“Ho voluto dedicare
questa mia silloge a mia madre perché l’ho persa anni fa, ma la malattia di cui
soffriva, l’Alzheimer, in realtà l’aveva già allontanata da me, rinchiudendola
in un suo mondo, nella sua solitudine popolata da ricordi del passato ma
completamente assente al suo presente e quindi a me, sua unica figlia.”
Il ricordo di un rapporto unico, una solitudine univoca a
cui la donna non poteva sottrarsi. Giovanna Fracassi ricorda sua madre nella
recente pubblicazione: “Emma. Alle porte
della Solitudine”.
Edito dalla casa editrice Rupe Mutevole Edizioni nella collana “Trasfigurazioni” in
collaborazione con Oubliette Magazine, “Emma” è la quarta silloge dell’autrice,
preceduta da “Arabesques”, “Opalescenze” e “La cenere del tempo”.
Un’opera che indaga sulla
tematica della solitudine con un tocco confidenziale e sincero, il ricordo
non viene allontanato bensì integrato nel presente e nel verso letterario.
Giovanna si è
mostrata molto disponibile nel voler raccontare la genesi della sua
silloge, sul concetto di solitudine e non solo. Buona lettura!
A.M.: Ciao
Giovanna, innanzitutto congratulazioni per la tua nuova pubblicazione “Emma.
Alle porte della solitudine”. Una silloge con una copertina speciale. Ci sveli
l’identità della donna raffigurata?
Giovanna Fracassi: Il
volto della copertina è quello di mia
madre, quando aveva l’età di 18 anni.
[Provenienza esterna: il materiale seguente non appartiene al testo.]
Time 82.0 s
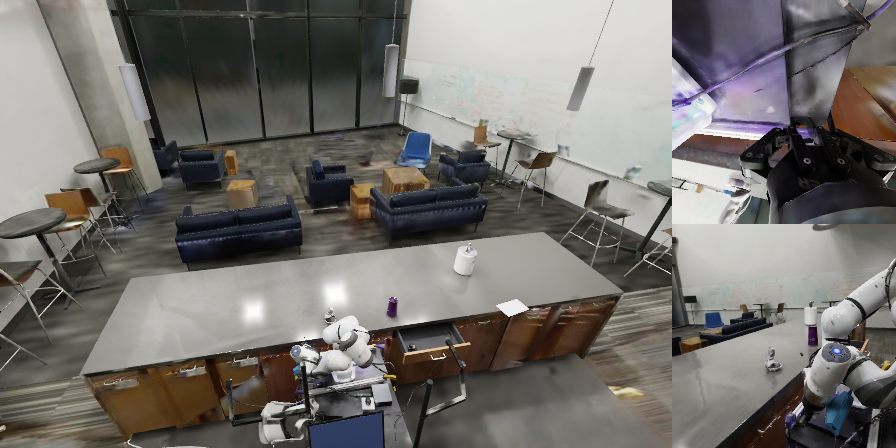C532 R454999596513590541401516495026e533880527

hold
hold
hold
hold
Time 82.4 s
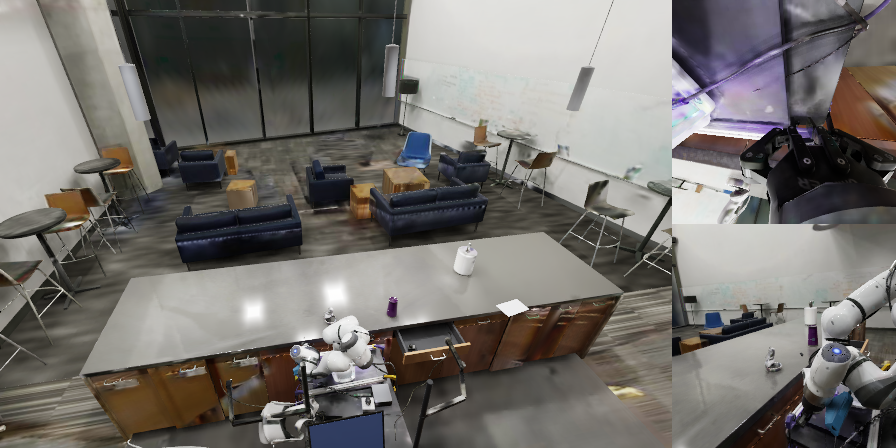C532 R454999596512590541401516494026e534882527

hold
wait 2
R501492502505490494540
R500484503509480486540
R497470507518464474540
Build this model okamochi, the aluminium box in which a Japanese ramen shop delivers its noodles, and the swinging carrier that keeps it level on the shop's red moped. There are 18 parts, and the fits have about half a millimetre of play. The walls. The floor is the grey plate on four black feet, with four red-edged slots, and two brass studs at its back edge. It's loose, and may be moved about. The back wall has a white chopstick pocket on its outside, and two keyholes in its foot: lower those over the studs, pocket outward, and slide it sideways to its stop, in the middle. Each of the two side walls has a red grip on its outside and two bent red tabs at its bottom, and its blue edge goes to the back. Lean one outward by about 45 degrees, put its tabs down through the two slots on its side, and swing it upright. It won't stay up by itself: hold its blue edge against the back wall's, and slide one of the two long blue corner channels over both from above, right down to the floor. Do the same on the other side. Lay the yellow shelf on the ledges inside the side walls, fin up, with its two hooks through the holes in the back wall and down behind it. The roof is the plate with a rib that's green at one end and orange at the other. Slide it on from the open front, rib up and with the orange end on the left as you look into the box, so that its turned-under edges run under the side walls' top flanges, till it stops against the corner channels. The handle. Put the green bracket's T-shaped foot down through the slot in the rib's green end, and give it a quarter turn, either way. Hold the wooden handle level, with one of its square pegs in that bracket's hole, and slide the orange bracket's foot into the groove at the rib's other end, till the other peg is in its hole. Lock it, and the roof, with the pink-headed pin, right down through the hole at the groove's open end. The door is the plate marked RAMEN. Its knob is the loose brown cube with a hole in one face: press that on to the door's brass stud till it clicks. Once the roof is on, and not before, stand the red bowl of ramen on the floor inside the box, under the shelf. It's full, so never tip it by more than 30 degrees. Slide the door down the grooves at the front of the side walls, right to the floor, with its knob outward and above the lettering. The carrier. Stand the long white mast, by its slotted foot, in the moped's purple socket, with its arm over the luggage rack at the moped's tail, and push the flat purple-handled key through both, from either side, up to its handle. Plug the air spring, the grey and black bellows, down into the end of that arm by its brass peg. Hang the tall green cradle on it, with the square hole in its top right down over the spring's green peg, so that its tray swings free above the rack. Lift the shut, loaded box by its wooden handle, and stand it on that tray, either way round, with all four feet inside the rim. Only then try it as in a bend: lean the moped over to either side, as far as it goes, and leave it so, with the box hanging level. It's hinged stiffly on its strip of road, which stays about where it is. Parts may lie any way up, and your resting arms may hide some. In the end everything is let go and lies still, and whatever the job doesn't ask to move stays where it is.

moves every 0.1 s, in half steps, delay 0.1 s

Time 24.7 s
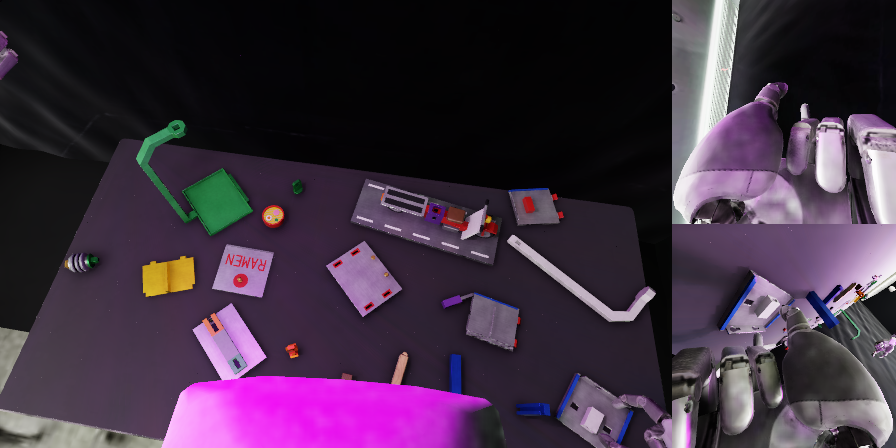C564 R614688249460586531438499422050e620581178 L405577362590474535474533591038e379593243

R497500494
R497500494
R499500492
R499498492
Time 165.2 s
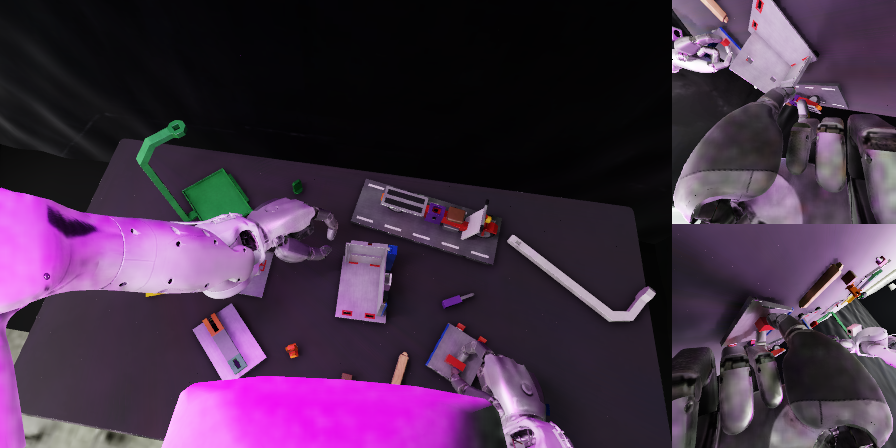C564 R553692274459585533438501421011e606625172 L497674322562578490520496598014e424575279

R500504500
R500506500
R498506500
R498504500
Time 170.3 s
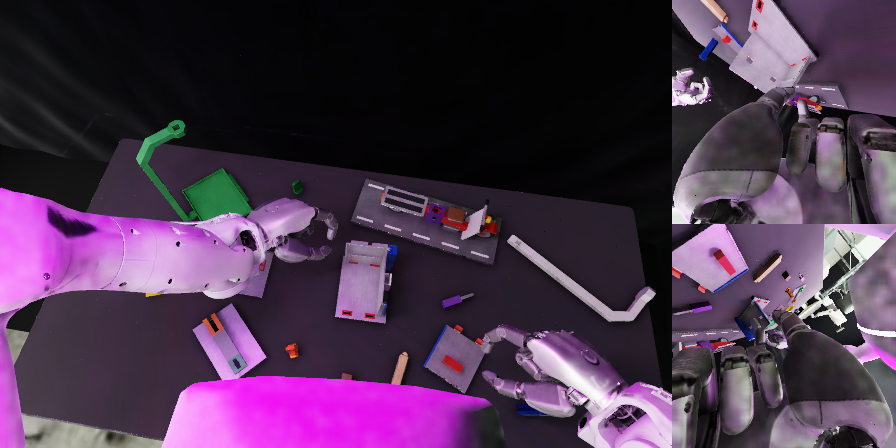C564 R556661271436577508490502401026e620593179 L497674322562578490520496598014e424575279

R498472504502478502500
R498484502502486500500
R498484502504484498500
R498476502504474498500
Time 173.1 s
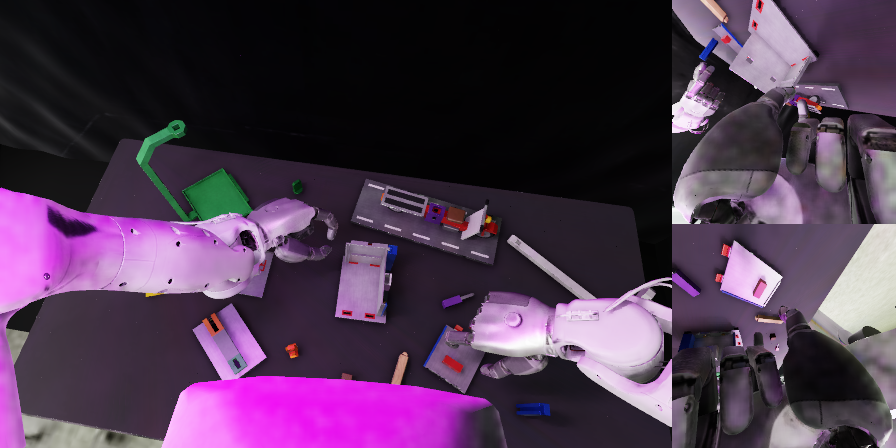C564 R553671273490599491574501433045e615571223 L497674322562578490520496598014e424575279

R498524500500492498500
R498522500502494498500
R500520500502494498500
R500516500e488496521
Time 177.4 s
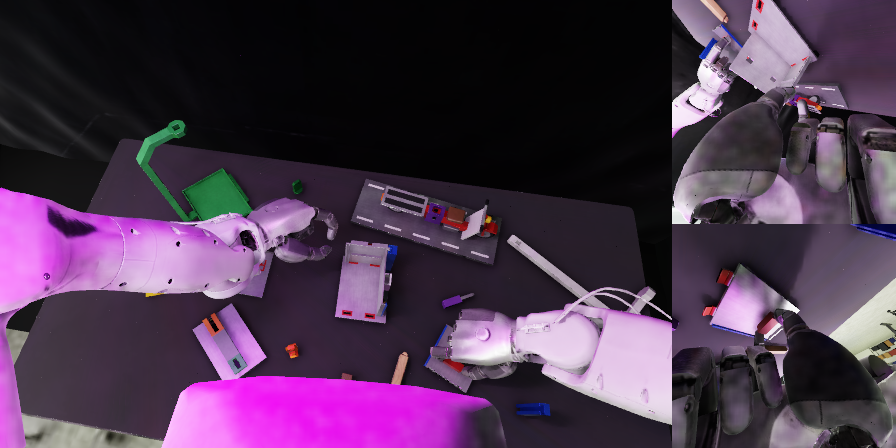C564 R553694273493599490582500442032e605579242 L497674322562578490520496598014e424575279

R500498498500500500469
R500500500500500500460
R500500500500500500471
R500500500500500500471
All’epoca
aveva da poco conosciuto l’uomo
che sarebbe diventato suo marito dopo
molti anni di vicissitudini famigliari e
storiche. Erano gli anni del Fascismo e della Seconda Guerra Mondiale ed anche la vita dei singoli ne venne
inevitabilmente condizionata. I miei genitori dovettero aspettare molto tempo
per potersi sposare ed il loro fu un amore molto travagliato, pieno di
peripezie. Ho voluto dedicare questa mia silloge a mia madre perché l’ho persa
anni fa, ma la malattia di cui soffriva, l’Alzheimer, in realtà l’aveva già
allontanata da me, rinchiudendola in un suo mondo, nella sua solitudine
popolata da ricordi del passato ma completamente assente al suo presente e
quindi a me, sua unica figlia. Anche per questo in molte mie poesie tratto i
temi della solitudine, della mancanza, dell’allontanamento, dell’assenza. La
vicenda di mia madre e il mio rapporto con lei, sono assurti a paradigmi delle
tante solitudini che vedono protagoniste le donne, così spesso costrette a fare affidamento sulle loro
uniche forze interiori per affrontare i molti momenti difficili che costellano
la loro esistenza, proprio in quanto donne.
A.M.: Facendo un
passo indietro, il tuo curriculum letterario annovera tra le pubblicazioni:
“Arabesques”, “Opalescenze” e “La cenere del tempo”. Quanto è variato il tuo
modus scribendi?
Giovanna Fracassi: La
poesia è, per me, un modo di esserci, nella vita, in quel crogiuolo di
pensieri, di sentimenti, di emozioni che
costituiscono l’io individuale ma anche quello sociale. Pertanto, per poter
esprimere tutto questo assume un valore importantissimo la scelta della parola.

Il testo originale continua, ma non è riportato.